The present invention is a multi-layer computer architecture which separately extracts ALC business and logical functions and data. The architecture creates a Java object model or other target language object model which allows comparison of ALC data with target language data to verify logical processes. These object models can be directly traced back to the legacy ALC. The data model is automatically generated from a scan of the ALC and leverages generic patterns which can be reused to generate Java representations of other legacy code bases.
PatentSwarm provides a collaborative workspace to search, highlight, annotate, and monitor patent data.
Tip: Select text to highlight, annotate, search, or share the selection.
The invention described herein was made by an employee of the United States Government and may be manufactured and used by the Government of the United States of America for governmental purposes without the payment of any royalties thereon or therefore.
This patent application claims the benefit of U.S. Provisional Applications Nos. 62/445,603 filed Jan. 12, 2017 and 62/445,188 filed Jan. 11, 2017. The above applications are incorporated by reference herein in their entirety.
This invention relates to the field of programming languages and more specifically to a method for translating assembler code languages.
The Internal Revenue Service currently has two U.S. co-pending patent Applications entitled “Translation of Assembler Code Using Intermediary Technical Rules Language (TRL)” and “Method for Translation of Assembler to Valid Object Oriented Programming Language.”
These co-pending patent applications teach various methods and structures for translating legacy assembler computer language to an object-oriented target language using an intermediary Technical Rules Language (TRL).
IRS currently has a large inventory of legacy applications written in IBM. Recently, the IRS Enterprise Services (ES) team has developed ALC-to-Java translation tools to support the migration of the IRS Individual Master File (IMF) ALC applications to Java.
There are many challenges in translation from a machine/low-level programming language, such as ALC, to a high-level programming language like Java.
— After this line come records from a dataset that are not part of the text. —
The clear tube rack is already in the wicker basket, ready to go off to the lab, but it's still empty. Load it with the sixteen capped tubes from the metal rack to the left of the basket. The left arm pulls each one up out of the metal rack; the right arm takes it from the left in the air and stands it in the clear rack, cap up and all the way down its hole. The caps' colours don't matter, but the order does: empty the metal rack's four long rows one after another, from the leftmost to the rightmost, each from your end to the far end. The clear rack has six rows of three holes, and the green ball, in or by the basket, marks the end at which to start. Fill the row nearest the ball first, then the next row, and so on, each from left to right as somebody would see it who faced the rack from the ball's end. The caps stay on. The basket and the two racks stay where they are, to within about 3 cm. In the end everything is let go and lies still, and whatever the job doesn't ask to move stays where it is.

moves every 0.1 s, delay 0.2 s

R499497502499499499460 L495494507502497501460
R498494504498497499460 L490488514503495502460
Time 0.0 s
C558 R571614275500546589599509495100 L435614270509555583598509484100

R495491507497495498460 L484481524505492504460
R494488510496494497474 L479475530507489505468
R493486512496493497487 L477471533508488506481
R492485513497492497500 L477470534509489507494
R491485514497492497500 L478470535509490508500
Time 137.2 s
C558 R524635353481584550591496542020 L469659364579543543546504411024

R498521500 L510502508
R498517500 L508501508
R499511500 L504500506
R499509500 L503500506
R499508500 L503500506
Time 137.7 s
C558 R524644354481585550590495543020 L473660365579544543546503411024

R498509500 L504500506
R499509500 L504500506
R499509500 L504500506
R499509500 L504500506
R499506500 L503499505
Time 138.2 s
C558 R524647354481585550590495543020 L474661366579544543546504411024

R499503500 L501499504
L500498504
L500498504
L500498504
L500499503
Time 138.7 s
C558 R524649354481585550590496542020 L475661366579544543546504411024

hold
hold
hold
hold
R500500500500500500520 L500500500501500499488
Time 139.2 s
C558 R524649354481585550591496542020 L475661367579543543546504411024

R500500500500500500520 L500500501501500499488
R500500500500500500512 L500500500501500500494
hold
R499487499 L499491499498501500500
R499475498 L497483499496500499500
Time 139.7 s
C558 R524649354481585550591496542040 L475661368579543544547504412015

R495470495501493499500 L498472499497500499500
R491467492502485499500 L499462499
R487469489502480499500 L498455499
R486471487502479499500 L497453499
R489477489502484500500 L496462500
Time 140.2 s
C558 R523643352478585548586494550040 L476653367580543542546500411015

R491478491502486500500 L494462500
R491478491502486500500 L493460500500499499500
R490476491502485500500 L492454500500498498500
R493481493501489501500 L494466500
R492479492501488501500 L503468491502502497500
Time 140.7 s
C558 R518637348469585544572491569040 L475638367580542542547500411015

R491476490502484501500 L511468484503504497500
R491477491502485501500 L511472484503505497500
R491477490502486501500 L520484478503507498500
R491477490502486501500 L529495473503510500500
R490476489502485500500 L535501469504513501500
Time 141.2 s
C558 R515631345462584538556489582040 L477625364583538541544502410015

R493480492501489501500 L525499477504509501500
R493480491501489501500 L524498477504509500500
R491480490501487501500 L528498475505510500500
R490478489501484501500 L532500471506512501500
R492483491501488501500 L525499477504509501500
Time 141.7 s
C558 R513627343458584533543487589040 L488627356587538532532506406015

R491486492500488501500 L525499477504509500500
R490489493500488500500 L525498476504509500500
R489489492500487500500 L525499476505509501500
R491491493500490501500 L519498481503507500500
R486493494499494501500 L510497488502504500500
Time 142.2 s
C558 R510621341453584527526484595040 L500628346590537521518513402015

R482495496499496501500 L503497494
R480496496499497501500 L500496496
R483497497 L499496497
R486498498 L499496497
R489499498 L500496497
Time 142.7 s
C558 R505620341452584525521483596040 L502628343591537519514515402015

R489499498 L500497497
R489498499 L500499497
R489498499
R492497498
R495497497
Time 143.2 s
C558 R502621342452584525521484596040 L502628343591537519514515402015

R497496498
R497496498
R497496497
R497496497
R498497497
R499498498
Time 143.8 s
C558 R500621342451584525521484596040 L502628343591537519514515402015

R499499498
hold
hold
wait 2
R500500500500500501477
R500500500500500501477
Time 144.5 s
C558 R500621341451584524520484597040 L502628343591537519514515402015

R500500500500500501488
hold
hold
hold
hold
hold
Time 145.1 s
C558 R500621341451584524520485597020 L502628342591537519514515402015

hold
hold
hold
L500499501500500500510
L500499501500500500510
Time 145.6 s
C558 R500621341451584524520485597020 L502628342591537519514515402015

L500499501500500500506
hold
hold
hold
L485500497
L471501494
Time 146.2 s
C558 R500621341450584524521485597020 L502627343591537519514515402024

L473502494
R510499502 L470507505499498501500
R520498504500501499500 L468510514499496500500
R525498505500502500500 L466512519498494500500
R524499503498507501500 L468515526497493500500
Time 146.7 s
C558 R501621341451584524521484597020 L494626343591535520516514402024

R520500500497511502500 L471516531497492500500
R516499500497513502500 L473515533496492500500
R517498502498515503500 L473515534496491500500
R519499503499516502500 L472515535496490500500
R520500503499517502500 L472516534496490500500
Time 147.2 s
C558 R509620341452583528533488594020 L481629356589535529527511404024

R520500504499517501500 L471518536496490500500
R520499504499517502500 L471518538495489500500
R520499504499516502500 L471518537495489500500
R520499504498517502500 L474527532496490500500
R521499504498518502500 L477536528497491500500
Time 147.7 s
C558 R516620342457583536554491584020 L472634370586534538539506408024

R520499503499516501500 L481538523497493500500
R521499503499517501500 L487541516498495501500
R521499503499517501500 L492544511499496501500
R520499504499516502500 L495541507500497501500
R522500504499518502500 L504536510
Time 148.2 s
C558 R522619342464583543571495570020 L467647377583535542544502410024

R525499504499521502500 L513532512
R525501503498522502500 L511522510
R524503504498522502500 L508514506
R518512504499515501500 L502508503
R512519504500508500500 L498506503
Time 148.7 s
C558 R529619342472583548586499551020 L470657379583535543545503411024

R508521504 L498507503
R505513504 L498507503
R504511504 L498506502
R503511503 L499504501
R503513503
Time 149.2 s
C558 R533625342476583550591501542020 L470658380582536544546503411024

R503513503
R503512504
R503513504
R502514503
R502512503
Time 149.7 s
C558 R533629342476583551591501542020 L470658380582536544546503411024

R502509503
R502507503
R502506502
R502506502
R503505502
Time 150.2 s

Fundamentally, the coding conventions used in ALC are very difficult to grasp by developers who are trained in modern coding practices.
FIG. 1 illustrates a complex ALC control flow example. As illustrated in FIG. 1, ALC is characterized by complexities such as lack of basic conditional logic (if-then-else/loops). This emanates from non-standard subroutine linkage reflecting that some of the code was written in 1968 when no coding standards existed. ALC exhibits widespread. These and other complexities result in numerous challenges in the translation from the source language of ALC to the target language of Java.
There is an unmet need for a multi-layer computer architecture which can create ALC to Java Object Models (JOMs) capable of being directly traced back to the legacy ALC.
There is a further unmet need for a computer architecture with configured rule sets that can be reused to generate Java representations of other legacy code bases.
The present invention is computer architecture for translating ALC to Java. The layered data model to ultimately represent IMF data structures in a Java Object Model (JOM). These data structures can be traced back to the legacy ALC. An ALC program is executed in a mainframe environment while the TRL program is executed in Java Runtime Environment (JRE).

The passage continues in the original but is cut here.